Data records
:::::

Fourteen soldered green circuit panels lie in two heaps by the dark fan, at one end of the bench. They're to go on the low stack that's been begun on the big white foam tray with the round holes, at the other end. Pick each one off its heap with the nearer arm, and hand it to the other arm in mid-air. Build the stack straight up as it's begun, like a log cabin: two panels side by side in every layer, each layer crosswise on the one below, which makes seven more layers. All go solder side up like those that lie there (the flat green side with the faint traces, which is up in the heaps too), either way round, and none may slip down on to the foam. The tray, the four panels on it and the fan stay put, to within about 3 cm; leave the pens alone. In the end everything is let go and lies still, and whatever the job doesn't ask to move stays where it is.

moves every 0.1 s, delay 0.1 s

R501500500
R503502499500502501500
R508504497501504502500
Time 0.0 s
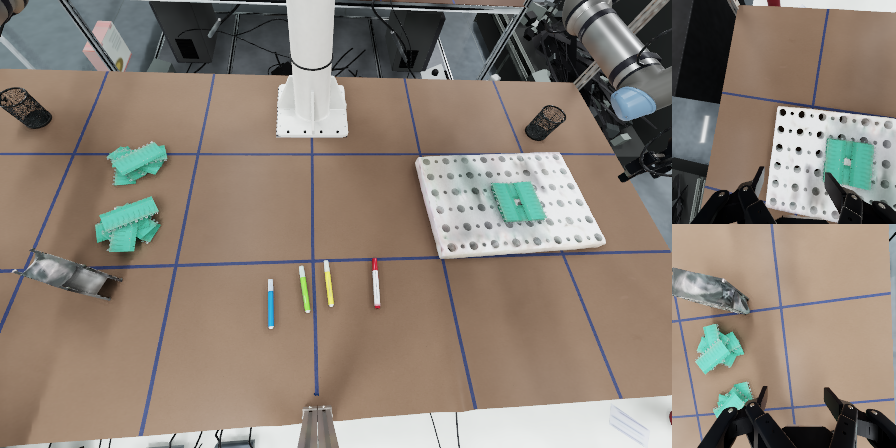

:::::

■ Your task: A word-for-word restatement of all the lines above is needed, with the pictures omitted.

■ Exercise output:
Fourteen soldered green circuit panels lie in two heaps by the dark fan, at one end of the bench. They're to go on the low stack that's been begun on the big white foam tray with the round holes, at the other end. Pick each one off its heap with the nearer arm, and hand it to the other arm in mid-air. Build the stack straight up as it's begun, like a log cabin: two panels side by side in every layer, each layer crosswise on the one below, which makes seven more layers. All go solder side up like those that lie there (the flat green side with the faint traces, which is up in the heaps too), either way round, and none may slip down on to the foam. The tray, the four panels on it and the fan stay put, to within about 3 cm; leave the pens alone. In the end everything is let go and lies still, and whatever the job doesn't ask to move stays where it is.

moves every 0.1 s, delay 0.1 s

R501500500
R503502499500502501500
R508504497501504502500
Time 0.0 s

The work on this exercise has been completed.